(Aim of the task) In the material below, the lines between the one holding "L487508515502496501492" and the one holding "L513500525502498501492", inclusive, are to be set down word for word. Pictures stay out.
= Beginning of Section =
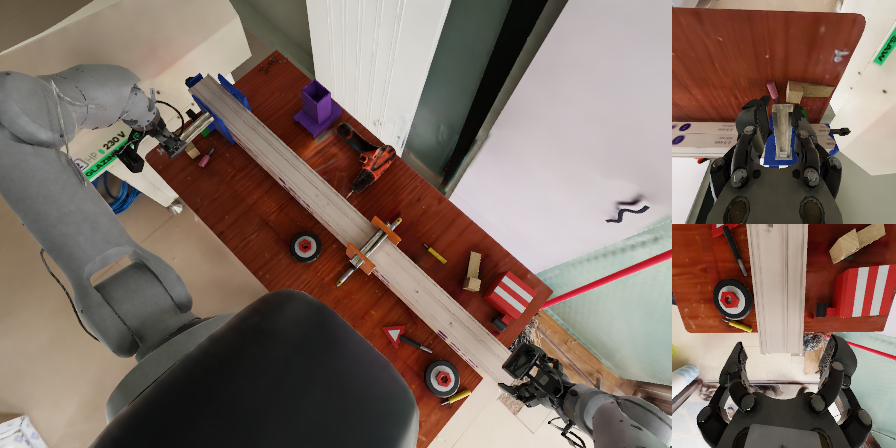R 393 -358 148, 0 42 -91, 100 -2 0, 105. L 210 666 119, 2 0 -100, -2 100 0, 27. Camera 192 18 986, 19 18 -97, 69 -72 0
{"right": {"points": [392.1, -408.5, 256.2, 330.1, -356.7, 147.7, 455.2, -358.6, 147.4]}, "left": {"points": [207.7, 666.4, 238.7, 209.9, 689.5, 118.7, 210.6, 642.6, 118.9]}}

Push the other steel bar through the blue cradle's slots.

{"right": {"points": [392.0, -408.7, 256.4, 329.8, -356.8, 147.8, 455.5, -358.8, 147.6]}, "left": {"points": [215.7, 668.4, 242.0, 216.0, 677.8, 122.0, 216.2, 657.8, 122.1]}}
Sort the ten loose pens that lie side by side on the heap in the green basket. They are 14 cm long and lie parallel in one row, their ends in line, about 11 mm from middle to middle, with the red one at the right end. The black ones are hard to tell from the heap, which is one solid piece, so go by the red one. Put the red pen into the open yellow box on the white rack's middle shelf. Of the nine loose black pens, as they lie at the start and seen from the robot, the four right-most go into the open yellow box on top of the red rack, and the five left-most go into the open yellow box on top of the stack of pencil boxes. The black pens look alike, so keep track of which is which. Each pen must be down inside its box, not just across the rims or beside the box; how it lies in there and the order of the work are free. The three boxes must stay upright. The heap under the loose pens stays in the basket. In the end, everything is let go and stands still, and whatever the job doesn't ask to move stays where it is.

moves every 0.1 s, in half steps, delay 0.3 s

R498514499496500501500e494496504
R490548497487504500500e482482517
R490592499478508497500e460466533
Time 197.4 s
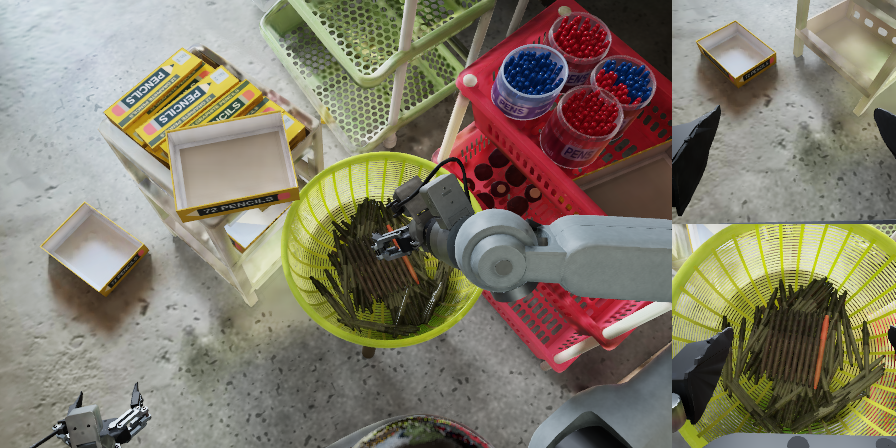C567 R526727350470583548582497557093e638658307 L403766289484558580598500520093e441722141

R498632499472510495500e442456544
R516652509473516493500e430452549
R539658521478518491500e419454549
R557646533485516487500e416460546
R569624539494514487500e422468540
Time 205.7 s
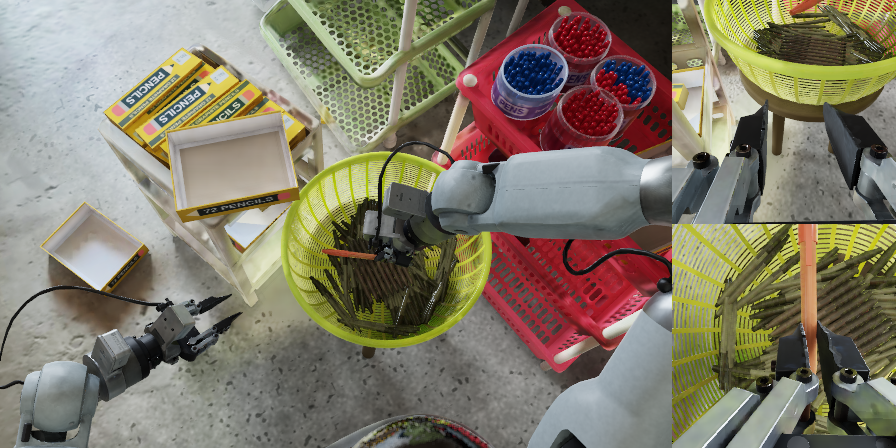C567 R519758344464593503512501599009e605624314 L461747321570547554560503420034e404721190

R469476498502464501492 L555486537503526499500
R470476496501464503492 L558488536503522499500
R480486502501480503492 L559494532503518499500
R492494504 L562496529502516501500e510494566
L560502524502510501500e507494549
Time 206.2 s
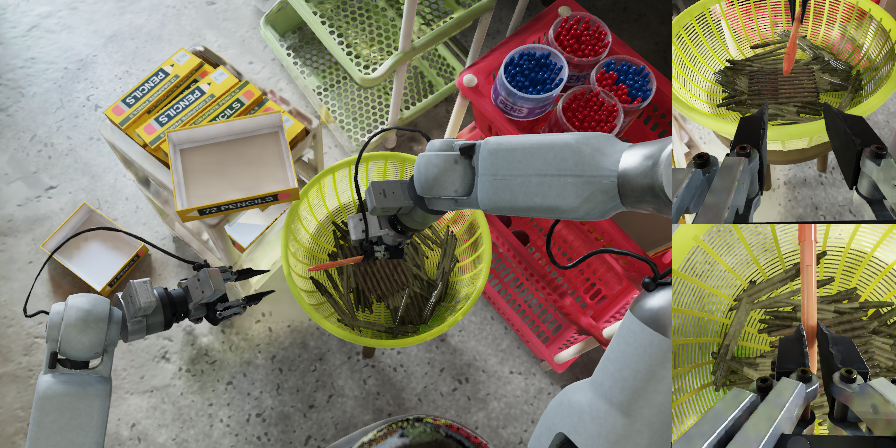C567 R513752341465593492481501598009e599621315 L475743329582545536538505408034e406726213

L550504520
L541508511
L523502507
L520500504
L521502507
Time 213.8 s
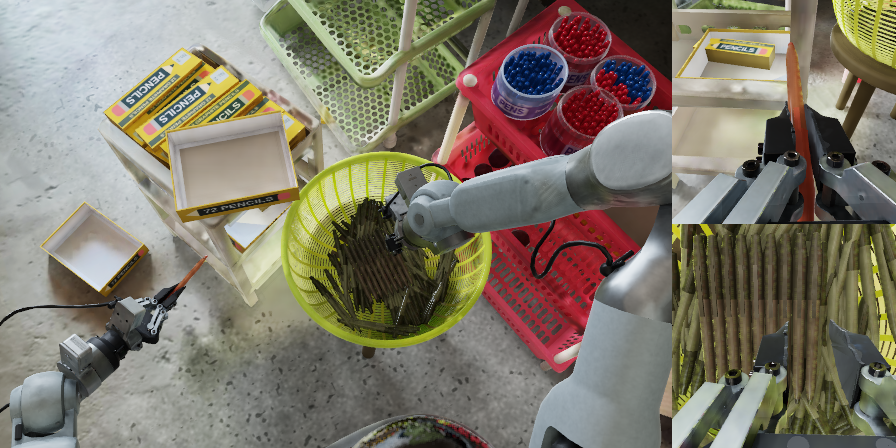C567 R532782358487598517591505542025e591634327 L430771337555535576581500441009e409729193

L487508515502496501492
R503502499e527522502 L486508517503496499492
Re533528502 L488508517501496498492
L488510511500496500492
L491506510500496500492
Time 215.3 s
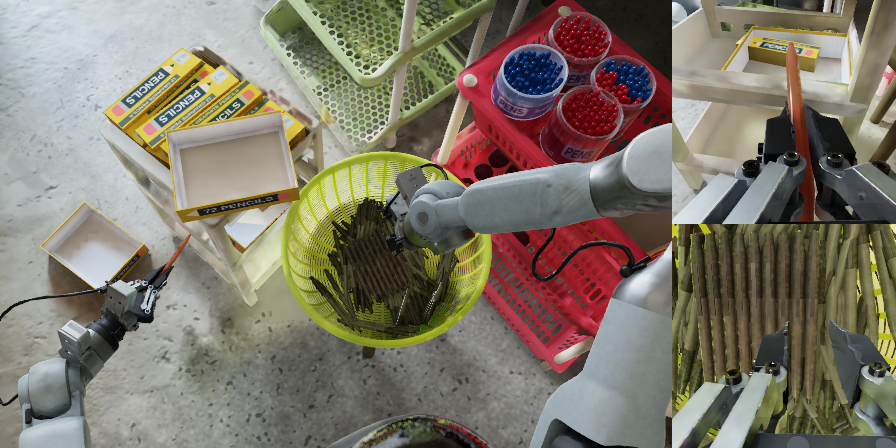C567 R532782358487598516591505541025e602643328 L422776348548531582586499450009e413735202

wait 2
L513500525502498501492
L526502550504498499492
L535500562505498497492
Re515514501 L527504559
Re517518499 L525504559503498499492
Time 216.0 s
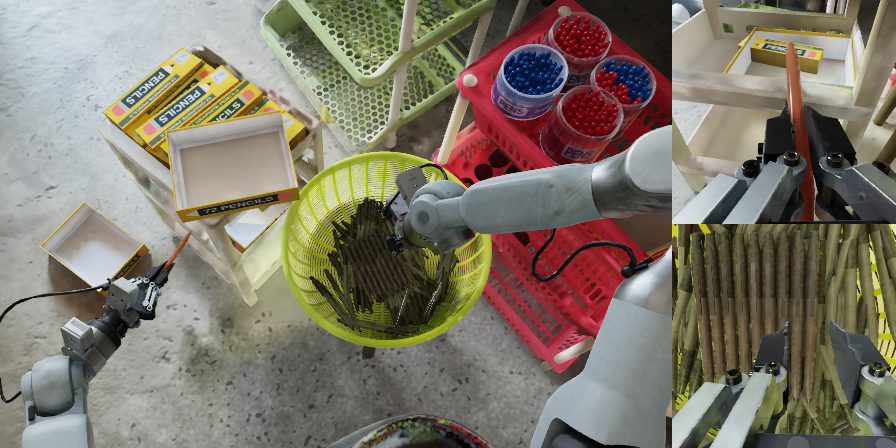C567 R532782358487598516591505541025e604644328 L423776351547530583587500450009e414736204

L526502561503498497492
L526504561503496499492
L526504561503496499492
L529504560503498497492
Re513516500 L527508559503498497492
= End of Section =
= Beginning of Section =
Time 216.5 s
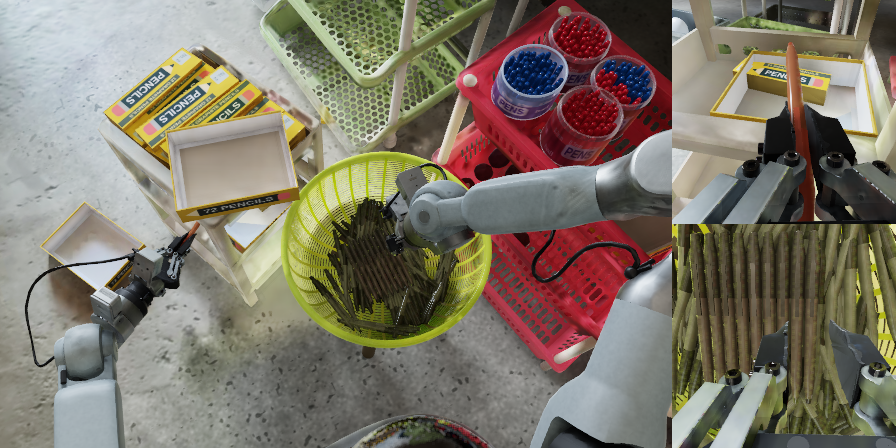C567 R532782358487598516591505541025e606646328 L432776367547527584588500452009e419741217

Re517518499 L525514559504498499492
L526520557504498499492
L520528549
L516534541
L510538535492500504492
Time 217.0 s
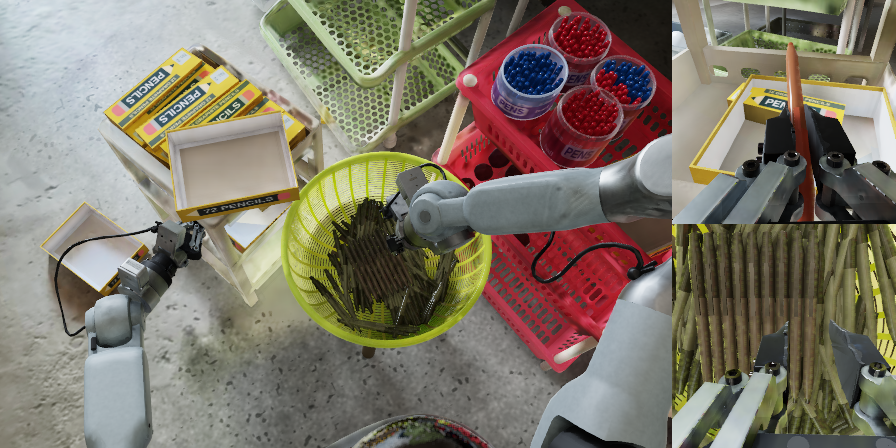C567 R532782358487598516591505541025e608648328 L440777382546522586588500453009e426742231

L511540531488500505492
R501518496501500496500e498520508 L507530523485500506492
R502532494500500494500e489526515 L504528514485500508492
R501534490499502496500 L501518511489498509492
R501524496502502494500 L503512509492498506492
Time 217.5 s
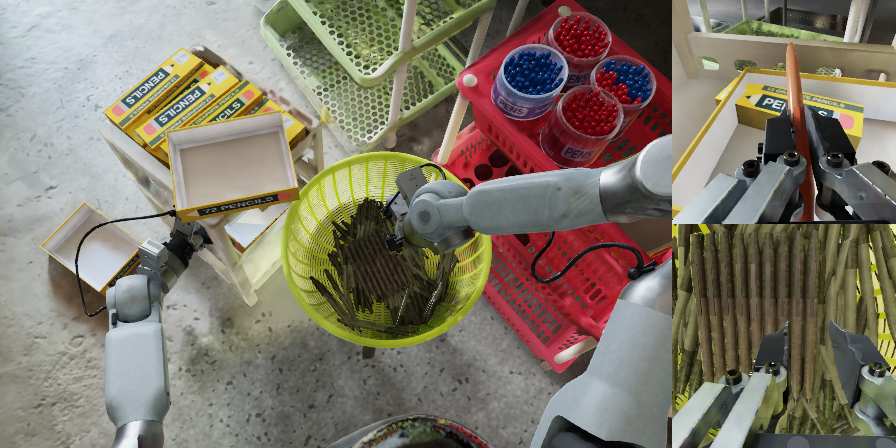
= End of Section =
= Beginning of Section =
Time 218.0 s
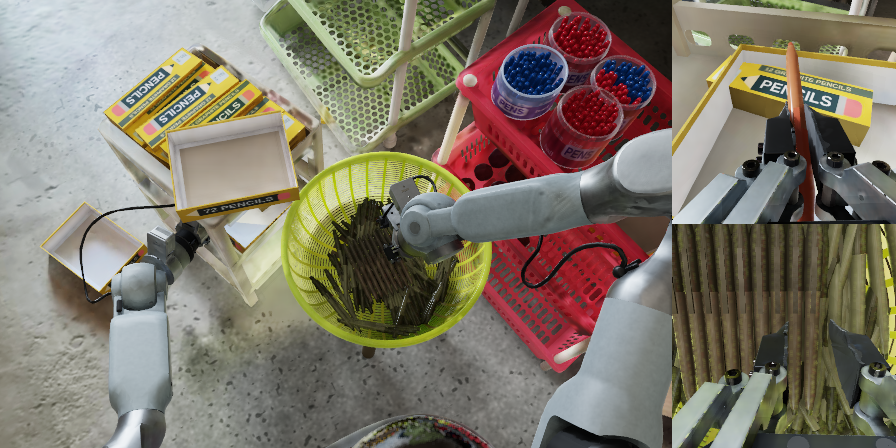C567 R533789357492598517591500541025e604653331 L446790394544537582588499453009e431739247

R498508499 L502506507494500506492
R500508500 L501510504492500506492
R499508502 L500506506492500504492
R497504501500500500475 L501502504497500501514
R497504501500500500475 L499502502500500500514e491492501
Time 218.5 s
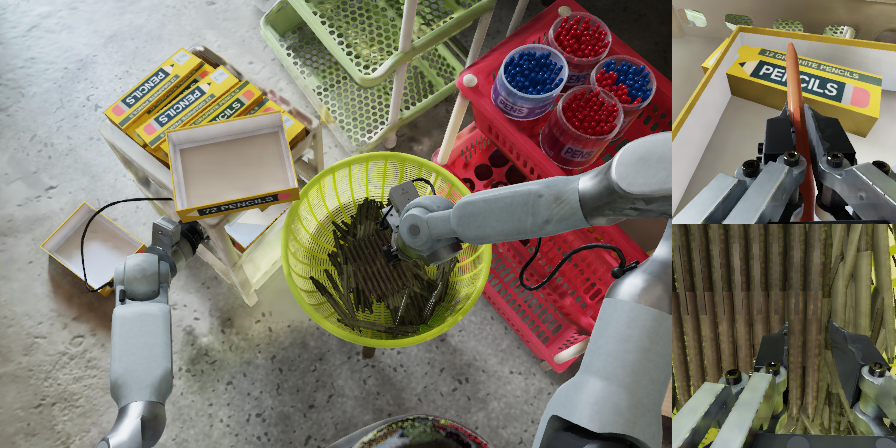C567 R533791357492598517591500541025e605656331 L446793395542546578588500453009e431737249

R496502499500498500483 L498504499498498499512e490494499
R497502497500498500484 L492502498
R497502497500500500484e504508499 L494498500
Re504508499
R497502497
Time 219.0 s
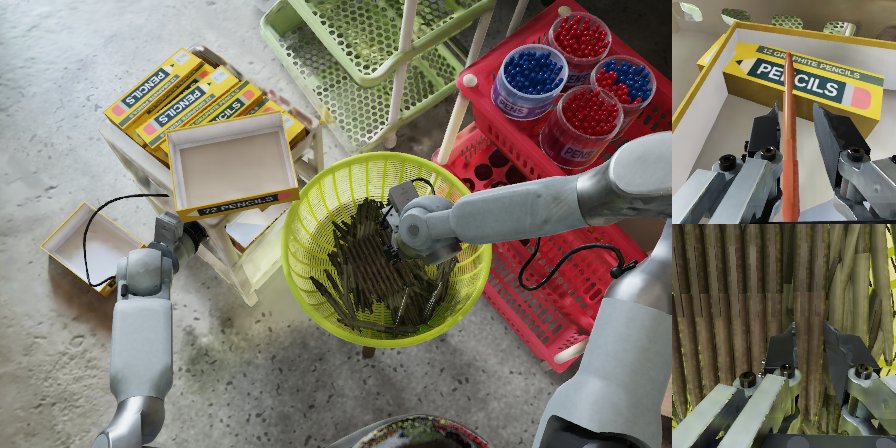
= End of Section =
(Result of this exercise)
L487508515502496501492
R503502499e527522502 L486508517503496499492
Re533528502 L488508517501496498492
L488510511500496500492
L491506510500496500492
Time 215.3 s
C567 R532782358487598516591505541025e602643328 L422776348548531582586499450009e413735202

wait 2
L513500525502498501492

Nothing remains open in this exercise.